Grinsfelder believes writing, math, and Nutella are somewhat similar.

 


Math is like the jar of Nutella sitting on my desk while writing is like the jar of chocolate hazelnut spread on my roommate’s desk. 

Objectively they’re the same: a delicious chocolatey spread that you can put on toast or pancakes when having a late breakfast. Yet people have unwarranted, conflicting opinions about both. Some hate math while they swear by writing, and others hate writing while they swear by math. 

I’m tired of the differentiation between the two and want to point out that they’re incredibly similar approaches to the world. Squint your eyes just a tiny bit, and the Nutella and chocolate hazelnut spread are the same thing. 

From primary education onwards, math is taught in a rigid, logical method. Two plus two is four because that’s what the teacher says. Danny only has three pennies because four of his seven pennies were taken away. 

“Why?” is a pointless question until you get to high school, where calculus and graphs come along. Coincidentally, writing is also taught by focusing on method and structure. Students fill out grammar books (which I don’t even remember doing now) and memorize big words for spelling tests. 

There is no difference between the two until higher education, where people begin to assume that in order to write you have to be creative while in order to do math you have to be logical. 

I think that such a distinction should be thrown in the trash and burned. Writing takes logic just as much as math takes creativity. Both are abstractions of the world we live in, made in an attempt to better understand events occurring around us. 

The abstractions can lead to hilarious absurdity, or deep understanding. Take the perfectly rational economic man, for example. 

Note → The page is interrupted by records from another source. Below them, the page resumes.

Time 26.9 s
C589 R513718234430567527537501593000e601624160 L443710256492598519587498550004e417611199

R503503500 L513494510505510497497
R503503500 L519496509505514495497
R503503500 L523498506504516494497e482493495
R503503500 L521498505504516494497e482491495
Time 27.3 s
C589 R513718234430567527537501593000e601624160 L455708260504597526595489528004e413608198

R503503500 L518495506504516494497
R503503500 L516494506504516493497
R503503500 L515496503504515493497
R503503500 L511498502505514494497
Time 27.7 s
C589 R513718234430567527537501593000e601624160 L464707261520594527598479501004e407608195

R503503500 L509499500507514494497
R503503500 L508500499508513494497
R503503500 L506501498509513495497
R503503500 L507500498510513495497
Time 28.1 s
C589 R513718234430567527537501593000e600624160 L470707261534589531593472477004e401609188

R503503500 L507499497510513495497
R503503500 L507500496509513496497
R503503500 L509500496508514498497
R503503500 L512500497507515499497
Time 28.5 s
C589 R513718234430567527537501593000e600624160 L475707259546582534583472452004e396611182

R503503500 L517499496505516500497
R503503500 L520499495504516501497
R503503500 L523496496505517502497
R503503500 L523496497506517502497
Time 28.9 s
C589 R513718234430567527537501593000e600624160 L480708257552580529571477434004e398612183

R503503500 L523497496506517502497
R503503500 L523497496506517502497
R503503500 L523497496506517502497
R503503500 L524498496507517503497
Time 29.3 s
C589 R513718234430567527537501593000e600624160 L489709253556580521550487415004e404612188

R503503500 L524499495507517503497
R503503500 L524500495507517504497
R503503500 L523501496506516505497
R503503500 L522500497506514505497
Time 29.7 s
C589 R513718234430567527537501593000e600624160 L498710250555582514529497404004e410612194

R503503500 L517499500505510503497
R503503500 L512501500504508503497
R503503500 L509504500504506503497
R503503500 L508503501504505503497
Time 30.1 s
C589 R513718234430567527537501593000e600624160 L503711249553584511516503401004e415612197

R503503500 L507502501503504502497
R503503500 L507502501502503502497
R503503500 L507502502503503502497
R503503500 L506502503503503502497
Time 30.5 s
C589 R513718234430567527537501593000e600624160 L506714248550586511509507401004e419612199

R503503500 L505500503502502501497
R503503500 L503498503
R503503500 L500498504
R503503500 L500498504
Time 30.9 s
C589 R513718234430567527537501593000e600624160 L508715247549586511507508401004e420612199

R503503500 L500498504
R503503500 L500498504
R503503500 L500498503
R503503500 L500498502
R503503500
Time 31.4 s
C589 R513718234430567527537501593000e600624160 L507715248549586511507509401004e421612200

The perfectly rational economic man is everyone’s worst nightmare, but also a hilarious concept to think about. They’re the person who asks how much you love them and puts it in a spreadsheet to determine who their best friend is. 

When they’re in a relationship, they have their partner fill out a survey stating their life goals and dreams to see if they’ll be compatible. 

If there aren’t quite enough points for a match, they dump their partner and move on. Even Odo from Star Trek: The Next Generation is more human than this rational person. 

It takes a certain application of mathematics to create the perfectly rational economic man, but his absurdity is revealed by putting him in the context of actual humans. He is a classic example of when math has gone too far, leaving writing and our ideas of a person behind. 

In the same way, stories that abandon math are similarly absurd. Think back on all of the science fiction you’ve ever read. Yes, maybe little Jimmy could fly in a spaceship at the speed of light and shoot lasers out of his eyes, but at a certain point it gets to be so unbelievable it’s absurd. 

It’s only when the two fields come together in works like 2001: A Space Time Odyssey that we gain a more profound understanding of our own existence through the simplification of the world through mathematics and writing. 

Those are the stories that get me excited. When people write with mathematical accuracy about human events, I’m interested and surprised. 

More often than not, math gets left in the dust (in the same way that writing gets left in the dust by mathematicians) and the result is dissatisfying. The distinction between the two is arbitrary and meaningless, and it’s time to do away with it — to embrace math in writing and writing in math! 

Stop drawing boundaries and just let the Nutella be delicious.